O custo da cesta básica para o sustento de uma família de quatro pessoas (dois adultos e duas crianças, sendo que estas consomem o equivalente a um adulto) foi de R$ 922,17 durante o mês de novembro

O custo da cesta básica para o sustento de uma família de quatro pessoas (dois adultos e duas crianças, sendo que estas consomem o equivalente a um adulto) foi de R$ 922,17 durante o mês de novembro (ACRITICA/AC)

O custo da cesta básica de Manaus voltou a subir comparativamente ao mês de outubro ficando em R$ 307,39 em novembro de 2013, de acordo com pesquisa realizada pelo Departamento Intersindical de Estatística e Estudos Socioeconômicos (Dieese). Composta por 12 produtos, o valor apresentou alta de 2,26% em relação ao mês passado. Em outubro, o conjunto de itens alimentícios essenciais custava R$ 300,59. Em novembro de 2012 a cesta básica custou R$ 284,85.

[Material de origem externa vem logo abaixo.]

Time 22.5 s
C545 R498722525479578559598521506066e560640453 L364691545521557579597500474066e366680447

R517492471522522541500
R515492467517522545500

Em relação a outubro de 2013, um trabalhador que ganha um salário mínimo em Manaus comprometeu, em novembro, 49,28% de seu rendimento líquido - R$ 623,76, após o desconto de 8% referente à contribuição previdenciária - com a aquisição dos alimentos básicos. Segundo o Dieese, este mesmo trabalhador precisou trabalhar 99 horas e 45 minutos para comprar a cesta básica em novembro. Em outubro a jornada exigida era de 97 horas e 32 minutos.

Para o sustento de uma família de quatro pessoas (dois adultos e duas crianças, sendo que estas consomem o equivalente a um adulto), a quantia necessária foi de R$ 922,17 durante o mês de novembro. Esse valor equivale a aproximadamente 1,36 vezes o salário mínimo bruto, fixado pelo governo federal em R$ 678,00. No mês anterior, o custo da cesta básica para esta mesma família foi de R$ 901,77.

De acordo com o Dieese, sete produtos apresentaram aumento em novembro, quatro recuaram seus preços e um produto não teve seu preço alterado no mês analisado, influenciando o custo total da mesma que ficou 2,26% mais cara no mês.

O tomate (10,15%) foi o produto que apresentou maior alta no mês seguido da manteiga (6,98%), da carne (2,98%), do arroz (2,03%), do óleo (1,86%), do açúcar (1,71%), e do pão (0,14%). O feijão (-8,78%) foi o produto que apresentou a maior redução no mês seguido do café (-1,0%), do leite (-0,34%), e da banana (-0,29%). A farinha não teve seu preço alterado no mês analisado.